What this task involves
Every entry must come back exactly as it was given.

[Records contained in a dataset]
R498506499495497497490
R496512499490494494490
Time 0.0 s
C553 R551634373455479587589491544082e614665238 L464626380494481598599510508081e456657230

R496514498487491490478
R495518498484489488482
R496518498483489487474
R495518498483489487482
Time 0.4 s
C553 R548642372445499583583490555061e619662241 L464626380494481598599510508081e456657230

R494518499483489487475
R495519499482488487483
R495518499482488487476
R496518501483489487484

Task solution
R498506499495497497490
R496512499490494494490
Time 0.0 s
C553 R551634373455479587589491544082e614665238 L464626380494481598599510508081e456657230

R496514498487491490478
R495518498484489488482
R496518498483489487474
R495518498483489487482
Time 0.4 s
C553 R548642372445499583583490555061e619662241 L464626380494481598599510508081e456657230

R494518499483489487475
R495519499482488487483
R495518499482488487476
R496518501483489487484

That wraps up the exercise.